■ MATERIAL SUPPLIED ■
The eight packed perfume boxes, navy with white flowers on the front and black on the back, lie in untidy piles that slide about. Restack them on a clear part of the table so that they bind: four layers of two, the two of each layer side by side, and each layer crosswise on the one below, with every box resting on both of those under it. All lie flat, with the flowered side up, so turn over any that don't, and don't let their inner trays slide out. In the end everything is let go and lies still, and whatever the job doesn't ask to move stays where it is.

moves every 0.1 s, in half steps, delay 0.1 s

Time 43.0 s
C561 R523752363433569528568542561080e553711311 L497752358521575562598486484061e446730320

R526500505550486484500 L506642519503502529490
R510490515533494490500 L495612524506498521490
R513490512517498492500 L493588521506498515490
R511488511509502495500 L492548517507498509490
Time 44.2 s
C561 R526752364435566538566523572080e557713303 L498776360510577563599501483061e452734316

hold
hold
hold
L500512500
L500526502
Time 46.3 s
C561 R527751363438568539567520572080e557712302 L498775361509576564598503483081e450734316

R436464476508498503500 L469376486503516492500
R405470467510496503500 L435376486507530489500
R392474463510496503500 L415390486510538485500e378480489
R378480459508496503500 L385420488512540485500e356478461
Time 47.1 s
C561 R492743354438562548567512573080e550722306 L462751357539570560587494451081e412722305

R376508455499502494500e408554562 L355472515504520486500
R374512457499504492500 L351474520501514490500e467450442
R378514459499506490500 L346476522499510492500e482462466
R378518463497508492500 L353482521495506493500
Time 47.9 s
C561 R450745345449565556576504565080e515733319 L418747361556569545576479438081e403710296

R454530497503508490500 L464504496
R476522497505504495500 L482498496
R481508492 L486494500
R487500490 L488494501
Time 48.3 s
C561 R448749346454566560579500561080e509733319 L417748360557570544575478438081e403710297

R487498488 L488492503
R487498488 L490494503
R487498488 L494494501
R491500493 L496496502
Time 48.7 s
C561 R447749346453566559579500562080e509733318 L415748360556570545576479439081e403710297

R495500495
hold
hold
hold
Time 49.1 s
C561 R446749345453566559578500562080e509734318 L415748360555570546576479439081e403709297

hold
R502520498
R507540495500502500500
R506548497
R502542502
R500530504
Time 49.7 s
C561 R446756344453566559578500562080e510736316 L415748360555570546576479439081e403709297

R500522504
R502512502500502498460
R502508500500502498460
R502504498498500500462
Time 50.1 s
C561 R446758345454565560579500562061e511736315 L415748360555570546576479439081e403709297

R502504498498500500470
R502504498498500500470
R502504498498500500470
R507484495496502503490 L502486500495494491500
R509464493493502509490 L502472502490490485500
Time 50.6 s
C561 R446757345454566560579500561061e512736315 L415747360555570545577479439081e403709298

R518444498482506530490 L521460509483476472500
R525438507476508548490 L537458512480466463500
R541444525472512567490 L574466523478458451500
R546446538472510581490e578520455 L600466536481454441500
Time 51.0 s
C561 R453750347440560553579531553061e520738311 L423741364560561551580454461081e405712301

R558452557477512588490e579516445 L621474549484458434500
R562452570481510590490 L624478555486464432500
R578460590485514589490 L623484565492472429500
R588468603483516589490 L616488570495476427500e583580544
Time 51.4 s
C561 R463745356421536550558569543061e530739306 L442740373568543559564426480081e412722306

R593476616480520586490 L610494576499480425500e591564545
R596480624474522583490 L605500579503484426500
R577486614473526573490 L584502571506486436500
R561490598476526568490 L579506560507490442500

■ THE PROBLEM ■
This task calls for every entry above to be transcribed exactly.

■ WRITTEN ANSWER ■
The eight packed perfume boxes, navy with white flowers on the front and black on the back, lie in untidy piles that slide about. Restack them on a clear part of the table so that they bind: four layers of two, the two of each layer side by side, and each layer crosswise on the one below, with every box resting on both of those under it. All lie flat, with the flowered side up, so turn over any that don't, and don't let their inner trays slide out. In the end everything is let go and lies still, and whatever the job doesn't ask to move stays where it is.

moves every 0.1 s, in half steps, delay 0.1 s

Time 43.0 s
C561 R523752363433569528568542561080e553711311 L497752358521575562598486484061e446730320

R526500505550486484500 L506642519503502529490
R510490515533494490500 L495612524506498521490
R513490512517498492500 L493588521506498515490
R511488511509502495500 L492548517507498509490
Time 44.2 s
C561 R526752364435566538566523572080e557713303 L498776360510577563599501483061e452734316

hold
hold
hold
L500512500
L500526502
Time 46.3 s
C561 R527751363438568539567520572080e557712302 L498775361509576564598503483081e450734316

R436464476508498503500 L469376486503516492500
R405470467510496503500 L435376486507530489500
R392474463510496503500 L415390486510538485500e378480489
R378480459508496503500 L385420488512540485500e356478461
Time 47.1 s
C561 R492743354438562548567512573080e550722306 L462751357539570560587494451081e412722305

R376508455499502494500e408554562 L355472515504520486500
R374512457499504492500 L351474520501514490500e467450442
R378514459499506490500 L346476522499510492500e482462466
R378518463497508492500 L353482521495506493500
Time 47.9 s
C561 R450745345449565556576504565080e515733319 L418747361556569545576479438081e403710296

R454530497503508490500 L464504496
R476522497505504495500 L482498496
R481508492 L486494500
R487500490 L488494501
Time 48.3 s
C561 R448749346454566560579500561080e509733319 L417748360557570544575478438081e403710297

R487498488 L488492503
R487498488 L490494503
R487498488 L494494501
R491500493 L496496502
Time 48.7 s
C561 R447749346453566559579500562080e509733318 L415748360556570545576479439081e403710297

R495500495
hold
hold
hold
Time 49.1 s
C561 R446749345453566559578500562080e509734318 L415748360555570546576479439081e403709297

hold
R502520498
R507540495500502500500
R506548497
R502542502
R500530504
Time 49.7 s
C561 R446756344453566559578500562080e510736316 L415748360555570546576479439081e403709297

R500522504
R502512502500502498460
R502508500500502498460
R502504498498500500462
Time 50.1 s
C561 R446758345454565560579500562061e511736315 L415748360555570546576479439081e403709297

R502504498498500500470
R502504498498500500470
R502504498498500500470
R507484495496502503490 L502486500495494491500
R509464493493502509490 L502472502490490485500
Time 50.6 s
C561 R446757345454566560579500561061e512736315 L415747360555570545577479439081e403709298

R518444498482506530490 L521460509483476472500
R525438507476508548490 L537458512480466463500
R541444525472512567490 L574466523478458451500
R546446538472510581490e578520455 L600466536481454441500
Time 51.0 s
C561 R453750347440560553579531553061e520738311 L423741364560561551580454461081e405712301

R558452557477512588490e579516445 L621474549484458434500
R562452570481510590490 L624478555486464432500
R578460590485514589490 L623484565492472429500
R588468603483516589490 L616488570495476427500e583580544
Time 51.4 s
C561 R463745356421536550558569543061e530739306 L442740373568543559564426480081e412722306

R593476616480520586490 L610494576499480425500e591564545
R596480624474522583490 L605500579503484426500
R577486614473526573490 L584502571506486436500
R561490598476526568490 L579506560507490442500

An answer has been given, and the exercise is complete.